Network News Global

Where Every Story Matters

Salesforce CEO Marc Benioff is hiring for just one role in the age of AI. Here’s the gig he is offering and why.
Business & Economy

Salesforce CEO Marc Benioff is hiring for just one role in the age of AI. Here’s the gig he is offering and why.


Job postings for Salesforce (CRM) roles are becoming hard to find in the age of artificial intelligence — unless you can close sales.

The insight: Salesforce co-founder and CEO Marc Benioff made one thing very clear on his late-Wednesday earnings call: Hiring decisions are more focused than ever inside a company long known for aggressive people additions.

“For the last couple of years, we have not been loading up a lot more engineers with Srini [Tallapragada, Salesforce’s chief engineer],” Benioff said. He noted that hiring in Tallapragada’s team of 15,000 engineers has been mostly flat for two years, as the company has leaned into AI efficiency and coding agents.

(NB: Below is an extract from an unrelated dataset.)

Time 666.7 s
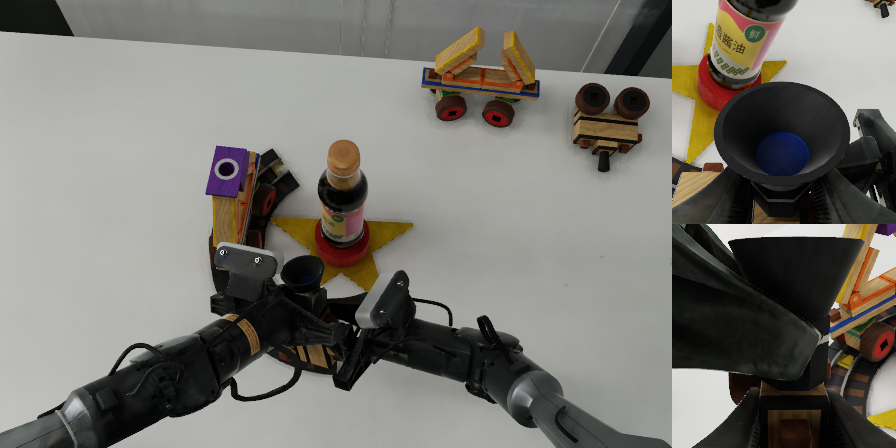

“We’re mostly expanding only in one area,” Benioff added. “You can see headcount has grown, but it’s mostly growing in [chief revenue officer Miguel Milano’s] area in sales because I think we all realize the one thing that we’re doing here with … selling and communicating [is] that agents are not exactly doing that. They can qualify OK. They can provide service. But in sales, we still scale because there are so many different parts of the market that we have to get to. So that will be a critical part of expanding our company, but at the same time, expanding our margins.”

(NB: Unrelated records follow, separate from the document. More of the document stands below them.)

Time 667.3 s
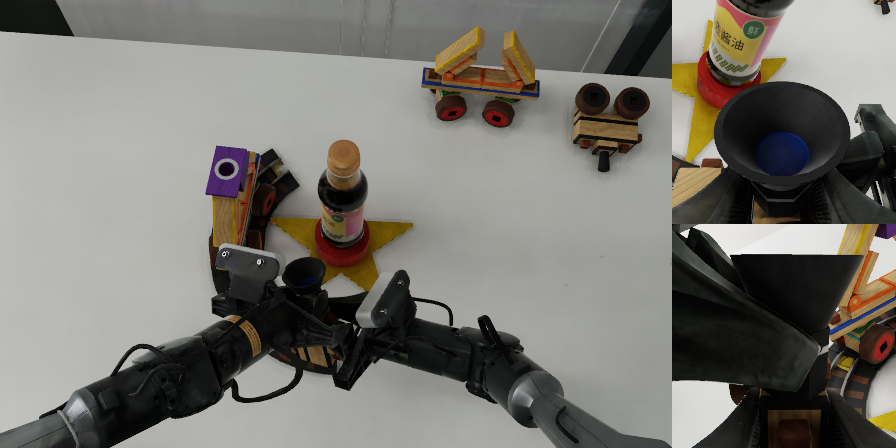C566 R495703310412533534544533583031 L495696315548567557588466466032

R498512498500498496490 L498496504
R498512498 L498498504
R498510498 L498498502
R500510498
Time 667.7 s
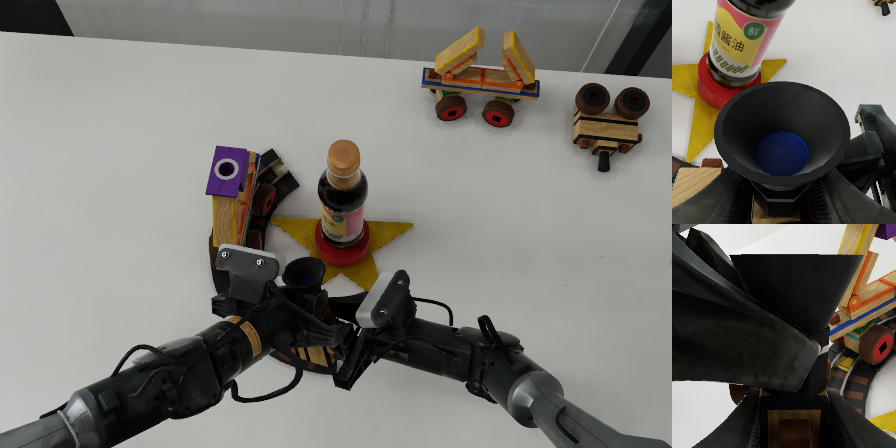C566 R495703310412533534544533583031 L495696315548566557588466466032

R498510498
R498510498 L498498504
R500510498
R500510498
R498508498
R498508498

SAN FRANCISCO, CA - SEPTEMBER 12: Marc Benioff at Day one of Salesforce's Dreamforce conference.(Photos by George Alfaro for the Washington Post)
Marc Benioff at Salesforce’s Dreamforce conference. (George Alfaro for the Washington Post) · The Washington Post via Getty Images

Salesforce reportedly eliminated approximately 4,000 roles in its customer support division last September as part of its push toward agentic AI.

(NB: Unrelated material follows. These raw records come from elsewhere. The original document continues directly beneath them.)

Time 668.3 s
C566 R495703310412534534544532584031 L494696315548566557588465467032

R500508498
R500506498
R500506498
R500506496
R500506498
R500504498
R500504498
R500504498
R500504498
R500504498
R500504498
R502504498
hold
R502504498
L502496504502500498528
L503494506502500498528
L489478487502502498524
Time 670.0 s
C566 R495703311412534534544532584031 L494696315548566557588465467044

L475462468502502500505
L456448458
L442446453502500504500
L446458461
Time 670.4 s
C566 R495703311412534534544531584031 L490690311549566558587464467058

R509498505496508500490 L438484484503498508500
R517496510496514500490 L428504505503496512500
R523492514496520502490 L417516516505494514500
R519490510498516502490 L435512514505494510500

A tough earnings day for CRM: Salesforce delivered adjusted earnings of $3.88 per share against Wall Street’s expectation of $3.12, helped by an astonishing $27 billion in stock repurchases, which cut the share count by a whopping 10%. Revenue hit $11.13 billion, up 13% year over year and ahead of the $11.05 billion consensus.

The midpoint of Salesforce’s full-year revenue guidance came in at $46.05 billion, just a hair below the $46.12 billion analysts were penciling in, and that slight miss is why the stock didn’t jump higher in today’s session. (It’s currently barely up and was down more than 3% at one point.) Investors aren’t confident in how AI at Salesforce will translate to big sales and profits, and when.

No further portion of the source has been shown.